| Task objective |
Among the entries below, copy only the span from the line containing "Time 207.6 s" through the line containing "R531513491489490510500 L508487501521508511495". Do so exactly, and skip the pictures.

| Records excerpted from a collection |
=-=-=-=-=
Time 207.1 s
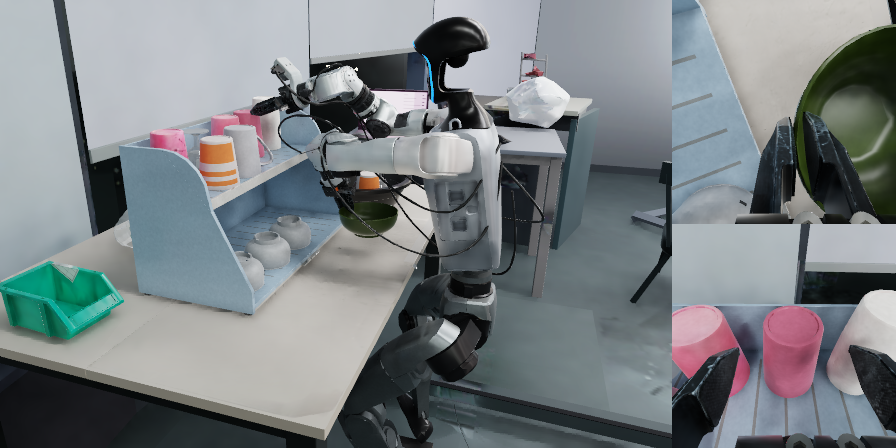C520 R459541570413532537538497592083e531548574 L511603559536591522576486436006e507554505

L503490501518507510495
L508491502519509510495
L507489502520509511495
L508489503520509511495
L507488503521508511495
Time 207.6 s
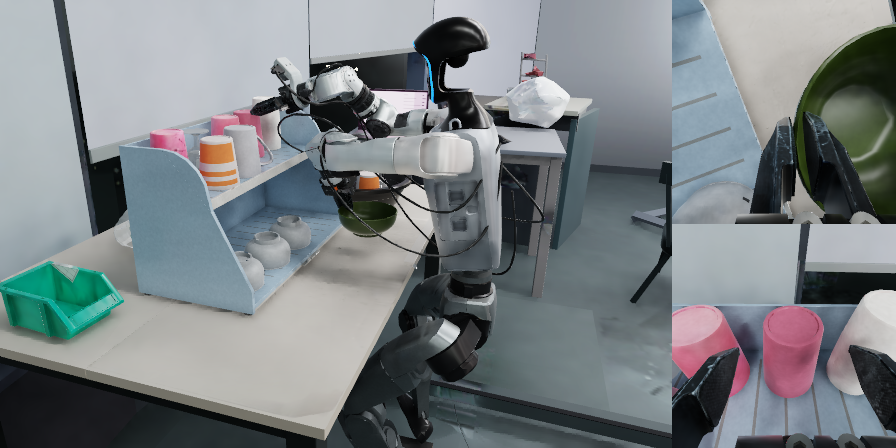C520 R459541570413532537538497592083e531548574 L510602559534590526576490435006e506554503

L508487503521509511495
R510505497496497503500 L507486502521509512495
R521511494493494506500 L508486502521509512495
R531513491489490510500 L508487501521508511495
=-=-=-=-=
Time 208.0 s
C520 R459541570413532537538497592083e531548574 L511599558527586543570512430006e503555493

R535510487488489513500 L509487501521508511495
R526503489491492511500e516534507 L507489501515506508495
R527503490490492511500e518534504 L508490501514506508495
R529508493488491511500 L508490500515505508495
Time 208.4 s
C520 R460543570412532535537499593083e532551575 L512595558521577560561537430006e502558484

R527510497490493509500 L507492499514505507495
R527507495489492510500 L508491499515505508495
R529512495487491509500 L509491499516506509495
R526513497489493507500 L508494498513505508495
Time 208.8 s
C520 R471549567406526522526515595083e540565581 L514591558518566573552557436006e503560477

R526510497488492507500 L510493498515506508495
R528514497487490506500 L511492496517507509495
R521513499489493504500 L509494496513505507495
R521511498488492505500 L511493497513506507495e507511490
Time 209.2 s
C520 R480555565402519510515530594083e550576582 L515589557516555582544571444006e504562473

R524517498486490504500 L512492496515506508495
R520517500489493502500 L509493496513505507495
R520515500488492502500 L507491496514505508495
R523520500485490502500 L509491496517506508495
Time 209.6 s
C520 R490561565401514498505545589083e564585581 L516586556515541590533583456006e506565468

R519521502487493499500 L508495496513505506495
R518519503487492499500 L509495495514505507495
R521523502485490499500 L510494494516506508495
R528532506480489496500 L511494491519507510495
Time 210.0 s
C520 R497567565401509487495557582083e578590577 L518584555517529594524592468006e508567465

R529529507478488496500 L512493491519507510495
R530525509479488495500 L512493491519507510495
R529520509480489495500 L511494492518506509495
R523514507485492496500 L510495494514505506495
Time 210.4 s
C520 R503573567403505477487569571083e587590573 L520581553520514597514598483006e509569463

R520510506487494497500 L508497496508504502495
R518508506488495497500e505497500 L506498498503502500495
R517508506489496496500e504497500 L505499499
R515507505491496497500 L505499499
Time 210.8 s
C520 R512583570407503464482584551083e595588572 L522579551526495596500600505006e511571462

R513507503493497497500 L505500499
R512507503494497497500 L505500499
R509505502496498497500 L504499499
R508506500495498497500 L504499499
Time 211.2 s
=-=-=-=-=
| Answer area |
Time 207.6 s
C520 R459541570413532537538497592083e531548574 L510602559534590526576490435006e506554503

L508487503521509511495
R510505497496497503500 L507486502521509512495
R521511494493494506500 L508486502521509512495
R531513491489490510500 L508487501521508511495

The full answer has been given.